Je suis arrivé au Nigeria en mars 1977. Sœur Rollande Dufresne, qui célèbre son jubilé de diamant cette année, exerçait son ministère à la clinique ambulatoire, alors que j’étais en charge des patients hospitalisés à l’hôpital de brousse, qui avait initialement été exploité à Koton Karifi par le diocèse de Lokoja.

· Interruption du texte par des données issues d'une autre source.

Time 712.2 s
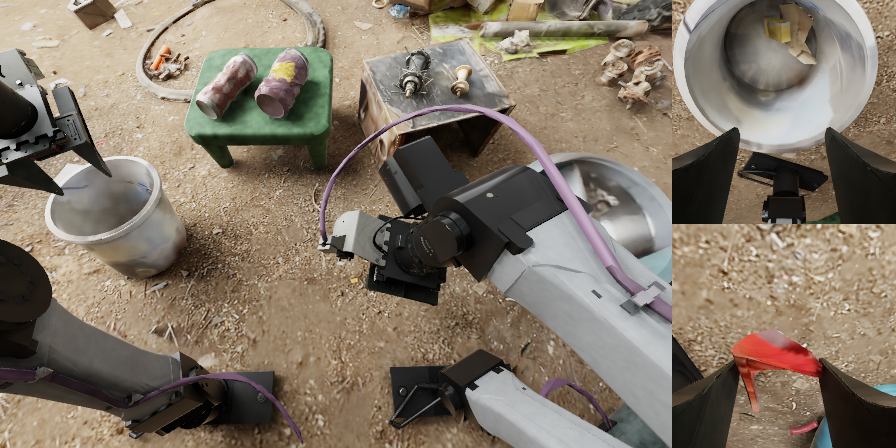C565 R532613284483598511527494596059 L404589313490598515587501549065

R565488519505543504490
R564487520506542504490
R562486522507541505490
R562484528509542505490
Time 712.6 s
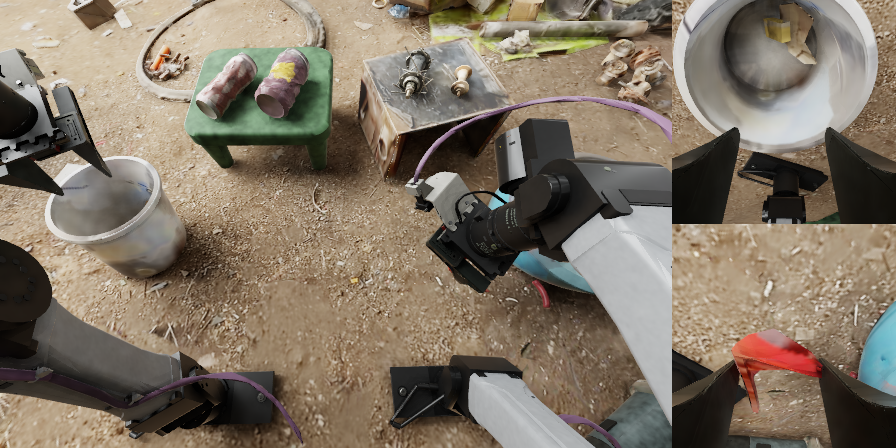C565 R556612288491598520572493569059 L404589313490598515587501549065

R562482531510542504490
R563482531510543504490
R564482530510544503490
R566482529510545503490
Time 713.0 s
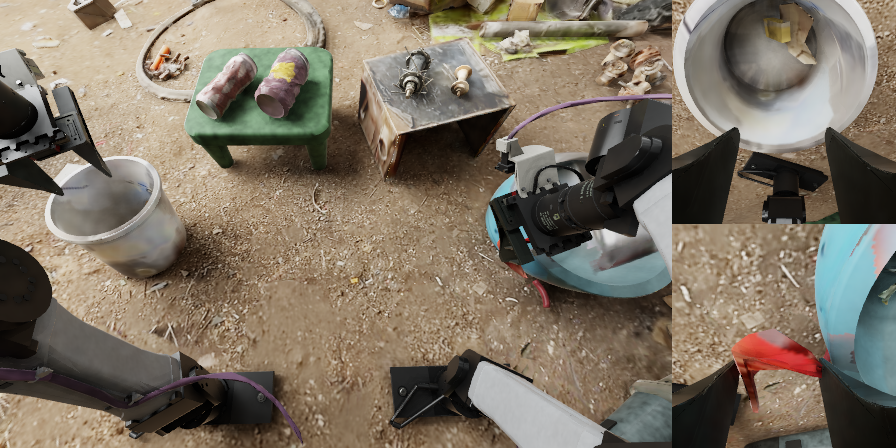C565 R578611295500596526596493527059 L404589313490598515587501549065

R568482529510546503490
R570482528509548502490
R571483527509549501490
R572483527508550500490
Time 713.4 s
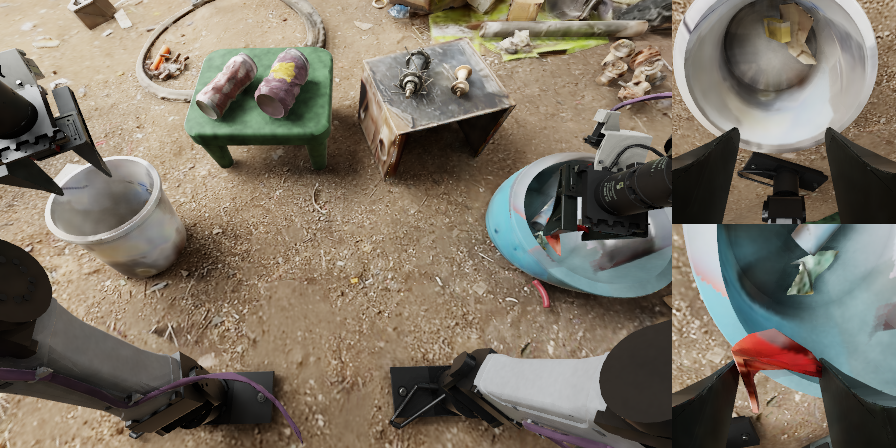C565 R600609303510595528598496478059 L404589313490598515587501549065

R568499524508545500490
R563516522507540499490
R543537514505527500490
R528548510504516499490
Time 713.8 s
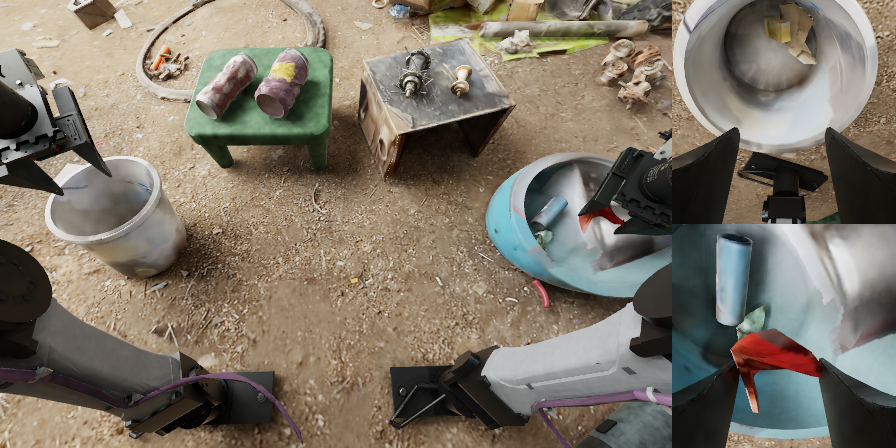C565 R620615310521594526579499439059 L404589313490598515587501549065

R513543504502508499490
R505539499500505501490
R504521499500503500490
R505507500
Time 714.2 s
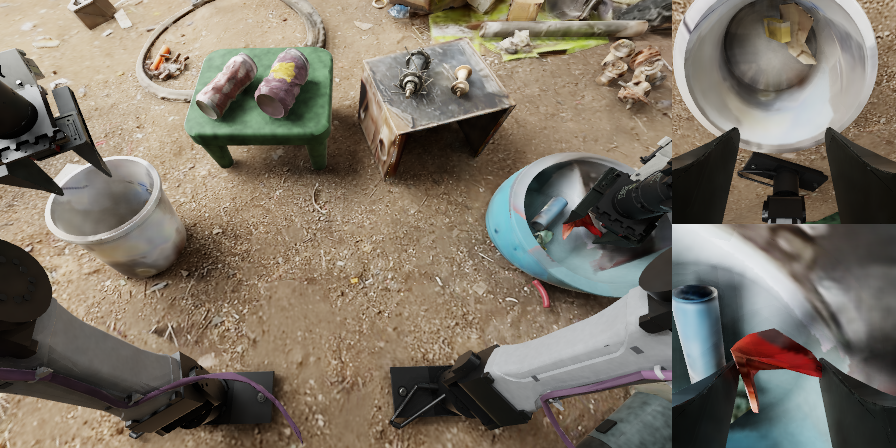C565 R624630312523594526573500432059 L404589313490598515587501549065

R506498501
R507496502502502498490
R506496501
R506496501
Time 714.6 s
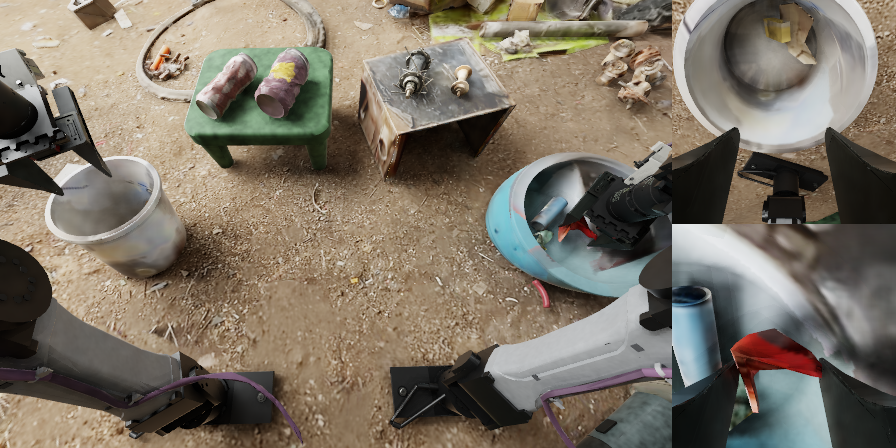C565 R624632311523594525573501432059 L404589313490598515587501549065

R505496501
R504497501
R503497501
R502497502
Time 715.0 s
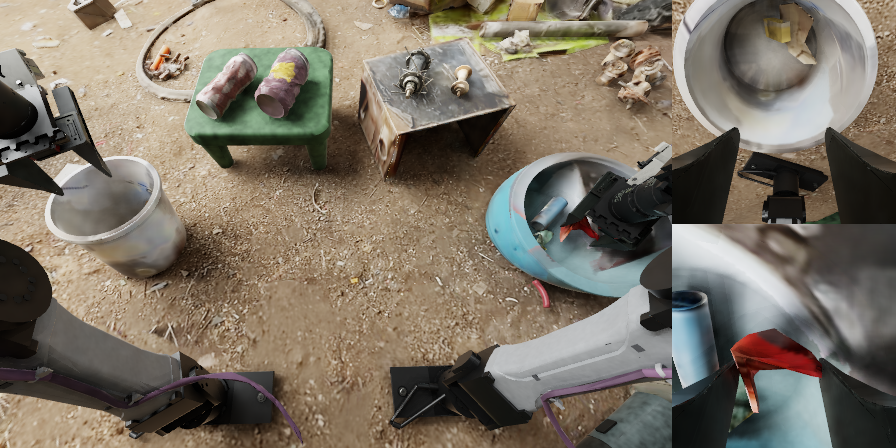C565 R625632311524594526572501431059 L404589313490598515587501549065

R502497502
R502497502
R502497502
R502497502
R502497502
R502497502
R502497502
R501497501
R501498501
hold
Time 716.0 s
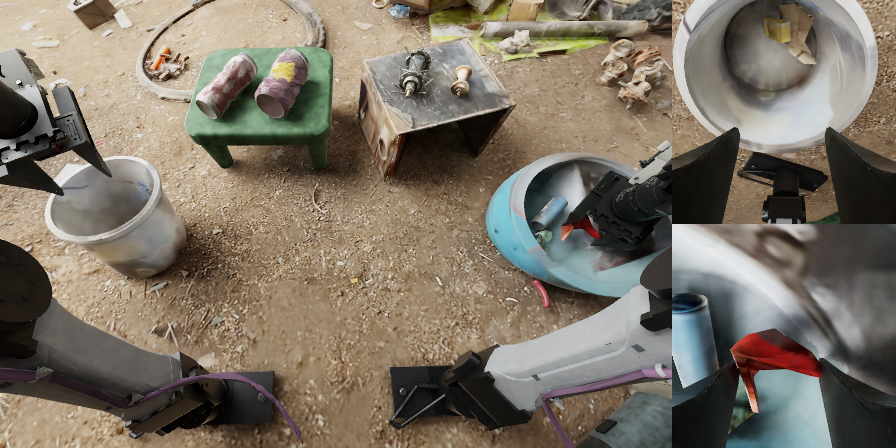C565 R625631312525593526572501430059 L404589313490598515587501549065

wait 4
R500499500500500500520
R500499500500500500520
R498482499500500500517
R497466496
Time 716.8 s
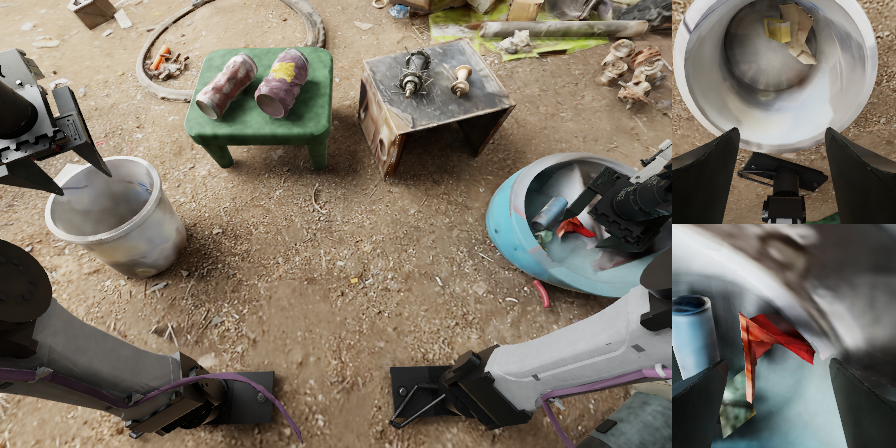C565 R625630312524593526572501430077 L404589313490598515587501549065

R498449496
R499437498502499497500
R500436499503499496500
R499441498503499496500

La fin de semaine, j’accompagnais notre curé à plusieurs postes avancés de la paroisse, pour l’Eucharistie. J’ai tellement apprécié mon temps avec les catéchistes dans les postes avancés de la paroisse qu’après trois ans à l’hôpital, j’ai demandé un changement pour le ministère pastoral de la paroisse.

 

Au printemps 1981, nous, à Koton Karifi, et les deux Sœurs de la Providence de Lokoja avons discerné de mettre fin à nos ministères au Nigeria. Nous avons réalisé que puisqu'il n'y avait pas de Sœurs de la Providence pour d'augmenter nos effectifs nigérians et qu’un certain nombre de congrégations de religieuses locales avaient établi des ministères au sein du diocèse, il était opportun que nous fassions nos adieux.

 

A mon retour aux États-Unis, j’ai été retransférée à la Province Sacred Heart.  Après une année d’études à la Seattle University, j’ai commencé un ministère de deux ans à Blessed Sacrament avec les aînés et les reclus de la paroisse. Ce ministère a pris fin à l'été 1984, lorsque j’ai été nommée en tant que membre de l'équipe de formation du noviciat à Spokane, état de Washington.

 

Mes cinq années de « recyclage » au noviciat ont été une période de renouveau et de croissance intérieure. C’était une merveilleuse préparation pour entrer dans le discernement pour aller aux Philippines. Ce fut un autre « aller plus loin » quand moi et quatre autres avons été transférées au secteur philippin nouvellement établi. Nous sommes arrivées à Manille le 14 octobre 1989.

 

Pendant mes vingt-trois années de service en Asie, mes ministères ont varié de ceux au sein des établissements de la paroisse, au travail de formation avec nos nouvelles membres, puis à différents rôles de leadership du secteur philippin et de la Vice-province Our Lady of Providence.

 

Lors de notre Chapitre général 2012, j'ai été discernée pour être une membre de l’Équipe de leadership général à Montréal, en tant que Conseillère générale-secrétaire, jusqu'en 2017. Maintenant, en cette année de mon jubilé d'or, je me demande en quoi consistera et où me mènera mon « aller plus loin » en 2017.